We present a CASPT2 method which exploits local approximations to achieve linear scaling of the computational effort with the molecular size, provided the active space is small and local. The inactive orbitals are localized, and the virtual space for each electron pair is spanned by a domain of pair-natural orbitals (PNOs). The configuration space is internally contracted, and the PNOs are defined for uniquely defined orthogonal pairs. Distant pair energies are obtained by multipole approximations, so that the number of configurations that are explicitly treated in the CASPT2 scales linearly with molecular size (assuming a constant active space). The PNOs are generated using approximate amplitudes obtained in a pair-specific semi-canonical basis of projected atomic orbitals (PAOs). The evaluation and transformation of the two-electron integrals use the same parallel local density fitting techniques as recently described for linear-scaling PNO-LMP2 (local second-order Møller-Plesset perturbation theory). The implementation of the amplitude equations, which are solved iteratively, employs the local integrated tensor framework. The efficiency and accuracy of the method are tested for excitation energies and correlation energies. It is demonstrated that the errors introduced by the local approximations are very small. They can be well controlled by few parameters for the distant pair approximation, initial PAO domains, and the PNO domains.

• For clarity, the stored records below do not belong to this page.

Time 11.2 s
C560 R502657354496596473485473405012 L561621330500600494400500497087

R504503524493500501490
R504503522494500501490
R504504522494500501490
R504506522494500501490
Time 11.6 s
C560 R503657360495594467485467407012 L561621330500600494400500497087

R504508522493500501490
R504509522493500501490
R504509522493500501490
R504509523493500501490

The distinguishable cluster approach from a screened Coulomb formalism

The distinguishable cluster doubles equations have been derived starting from an effective screened Coulomb formalism and a particle-hole symmetric formulation of the Fock matrix. A perturbative triples correction to the distinguishable cluster with singles and doubles (DCSD) has been introduced employing the screened integrals. It is shown that the resulting DCSD(T) method is more accurate than DCSD for reaction energies and is less sensitive to the static correlation than coupled cluster with singles and doubles with a perturbative triples correction.

Local CC2 response method based on the Laplace transform: orbital-relaxed first-order properties for excited states.

A multistate local CC2 response method for the calculation of orbital-relaxed first order properties is presented for ground and electronically excited states. It enables the treatment of excited state properties including orbital relaxation for extended molecular systems and is a major step on the way towards analytic gradients with respect to nuclear displacements. The Laplace transform method is employed to partition the eigenvalue problem and the lambda equations, i.e., the doubles parts of these equations are inverted on-the-fly, leaving only the corresponding effective singles equations to be solved iteratively. Furthermore, the state specific local approximations are adaptive. Density-fitting is utilized to decompose the electron-repulsion integrals. The accuracy of the local approximation is tested and the efficiency of the new code is demonstrated on the example of an organic sensitizer for solar-cell applications, which consists of about 100 atoms.